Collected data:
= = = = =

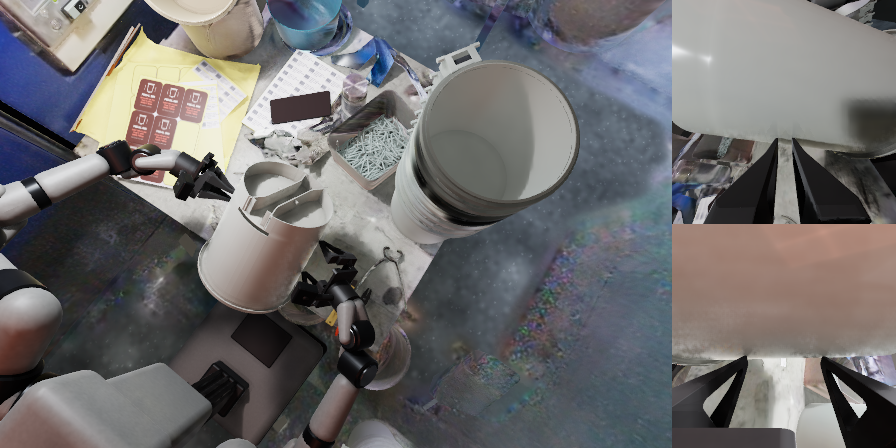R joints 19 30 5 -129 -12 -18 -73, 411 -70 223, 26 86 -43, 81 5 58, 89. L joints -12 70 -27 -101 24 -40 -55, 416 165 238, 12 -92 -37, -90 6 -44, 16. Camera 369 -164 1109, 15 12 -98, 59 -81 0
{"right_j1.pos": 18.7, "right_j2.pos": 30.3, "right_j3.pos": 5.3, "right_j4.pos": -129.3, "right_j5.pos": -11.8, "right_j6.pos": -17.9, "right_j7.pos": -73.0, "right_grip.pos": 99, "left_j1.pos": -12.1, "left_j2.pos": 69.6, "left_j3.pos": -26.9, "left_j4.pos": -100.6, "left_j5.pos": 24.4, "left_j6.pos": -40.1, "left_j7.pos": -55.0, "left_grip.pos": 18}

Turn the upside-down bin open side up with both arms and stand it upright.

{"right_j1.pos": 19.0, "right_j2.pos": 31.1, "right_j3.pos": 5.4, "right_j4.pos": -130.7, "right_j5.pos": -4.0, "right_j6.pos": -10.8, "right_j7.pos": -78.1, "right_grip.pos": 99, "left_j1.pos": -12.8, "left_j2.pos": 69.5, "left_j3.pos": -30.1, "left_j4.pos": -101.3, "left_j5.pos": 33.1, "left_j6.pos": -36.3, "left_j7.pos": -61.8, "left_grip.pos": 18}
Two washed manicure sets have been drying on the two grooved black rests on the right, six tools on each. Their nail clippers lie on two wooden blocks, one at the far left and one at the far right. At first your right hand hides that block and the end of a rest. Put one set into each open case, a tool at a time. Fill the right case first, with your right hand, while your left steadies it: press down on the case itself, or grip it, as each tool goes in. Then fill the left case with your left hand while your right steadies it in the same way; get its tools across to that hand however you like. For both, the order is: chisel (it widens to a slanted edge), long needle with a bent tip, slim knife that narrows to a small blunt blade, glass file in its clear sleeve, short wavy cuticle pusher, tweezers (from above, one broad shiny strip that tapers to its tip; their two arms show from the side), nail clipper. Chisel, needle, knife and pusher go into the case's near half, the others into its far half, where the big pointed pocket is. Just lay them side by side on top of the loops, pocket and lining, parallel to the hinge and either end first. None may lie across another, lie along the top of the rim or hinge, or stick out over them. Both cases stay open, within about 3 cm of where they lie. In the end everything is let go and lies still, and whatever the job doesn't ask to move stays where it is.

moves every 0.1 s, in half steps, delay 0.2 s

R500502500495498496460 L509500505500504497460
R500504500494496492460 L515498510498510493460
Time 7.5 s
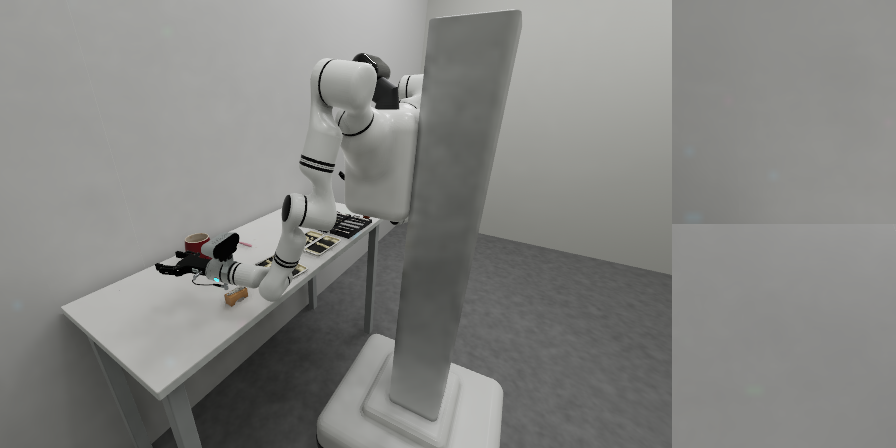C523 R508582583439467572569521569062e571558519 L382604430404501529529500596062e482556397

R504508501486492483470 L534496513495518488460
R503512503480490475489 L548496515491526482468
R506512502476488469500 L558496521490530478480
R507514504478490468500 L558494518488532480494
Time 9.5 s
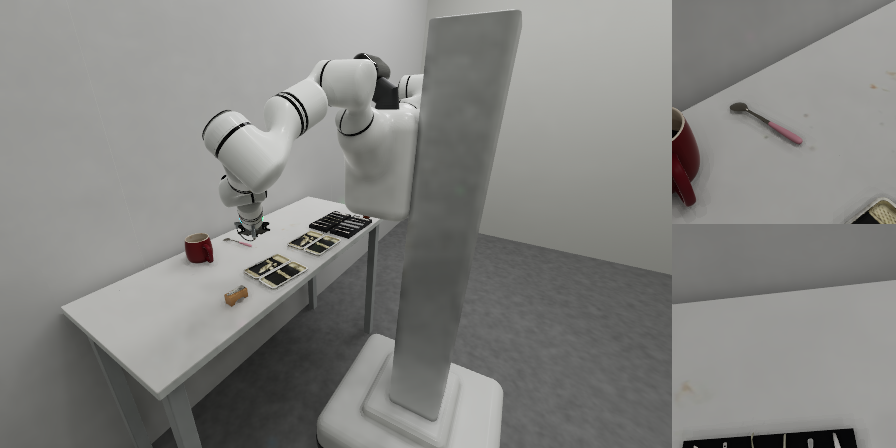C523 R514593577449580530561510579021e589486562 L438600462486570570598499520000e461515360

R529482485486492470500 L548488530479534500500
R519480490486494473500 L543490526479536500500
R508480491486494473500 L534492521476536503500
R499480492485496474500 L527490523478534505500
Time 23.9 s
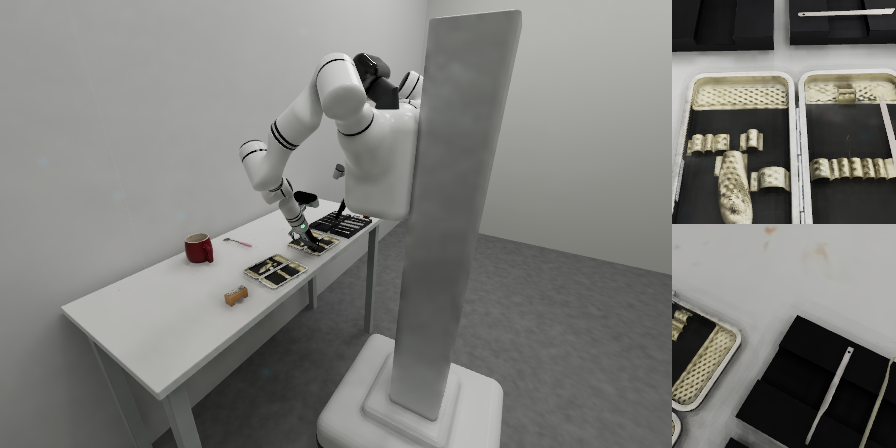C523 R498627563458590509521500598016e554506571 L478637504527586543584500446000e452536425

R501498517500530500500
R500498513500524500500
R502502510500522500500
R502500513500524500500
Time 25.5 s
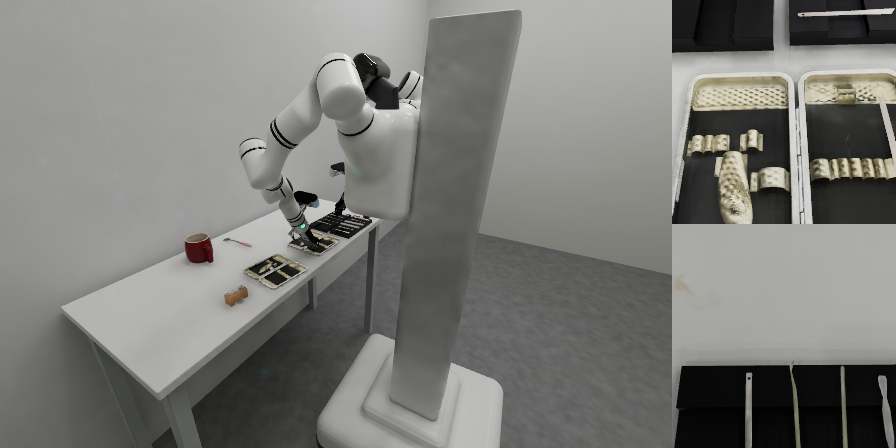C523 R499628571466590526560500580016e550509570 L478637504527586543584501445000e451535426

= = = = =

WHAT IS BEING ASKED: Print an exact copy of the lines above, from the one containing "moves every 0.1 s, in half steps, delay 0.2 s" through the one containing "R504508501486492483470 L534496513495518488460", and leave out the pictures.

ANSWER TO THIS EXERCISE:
moves every 0.1 s, in half steps, delay 0.2 s

R500502500495498496460 L509500505500504497460
R500504500494496492460 L515498510498510493460
Time 7.5 s
C523 R508582583439467572569521569062e571558519 L382604430404501529529500596062e482556397

R504508501486492483470 L534496513495518488460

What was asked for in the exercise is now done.